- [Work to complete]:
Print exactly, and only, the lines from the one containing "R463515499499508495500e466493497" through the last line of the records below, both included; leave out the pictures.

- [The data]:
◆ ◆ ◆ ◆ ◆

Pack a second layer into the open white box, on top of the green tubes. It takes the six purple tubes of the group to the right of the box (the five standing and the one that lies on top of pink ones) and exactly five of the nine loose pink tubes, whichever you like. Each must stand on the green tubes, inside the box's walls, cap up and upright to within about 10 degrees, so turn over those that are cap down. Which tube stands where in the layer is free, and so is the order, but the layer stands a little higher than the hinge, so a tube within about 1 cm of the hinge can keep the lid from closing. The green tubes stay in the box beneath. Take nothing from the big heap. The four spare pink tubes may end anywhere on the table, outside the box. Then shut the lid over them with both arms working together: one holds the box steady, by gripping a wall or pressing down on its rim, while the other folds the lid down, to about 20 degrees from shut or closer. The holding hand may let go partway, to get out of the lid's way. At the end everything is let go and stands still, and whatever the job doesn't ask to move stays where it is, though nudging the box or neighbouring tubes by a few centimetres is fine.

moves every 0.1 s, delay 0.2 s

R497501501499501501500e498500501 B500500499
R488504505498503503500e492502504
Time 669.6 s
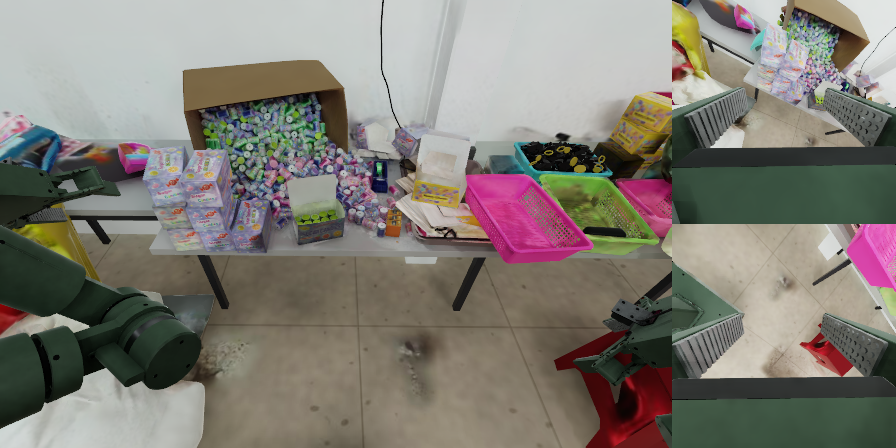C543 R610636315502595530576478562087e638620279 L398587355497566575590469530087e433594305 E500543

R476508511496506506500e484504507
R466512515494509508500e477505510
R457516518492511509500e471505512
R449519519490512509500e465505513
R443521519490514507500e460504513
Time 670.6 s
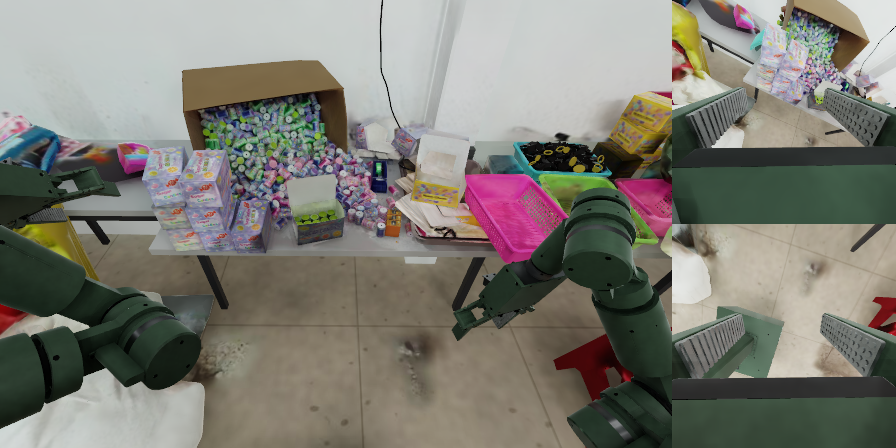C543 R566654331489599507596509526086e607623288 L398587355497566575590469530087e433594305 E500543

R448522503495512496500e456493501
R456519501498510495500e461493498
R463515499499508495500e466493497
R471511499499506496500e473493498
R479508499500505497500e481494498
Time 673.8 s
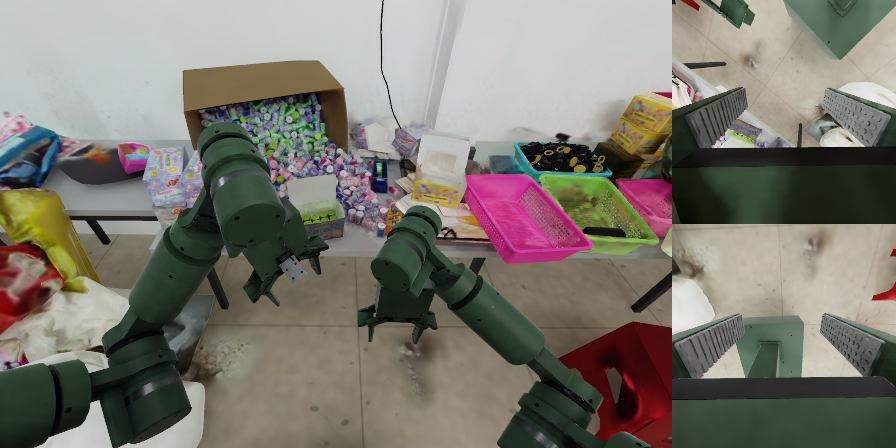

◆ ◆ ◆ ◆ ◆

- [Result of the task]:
R463515499499508495500e466493497
R471511499499506496500e473493498
R479508499500505497500e481494498
Time 673.8 s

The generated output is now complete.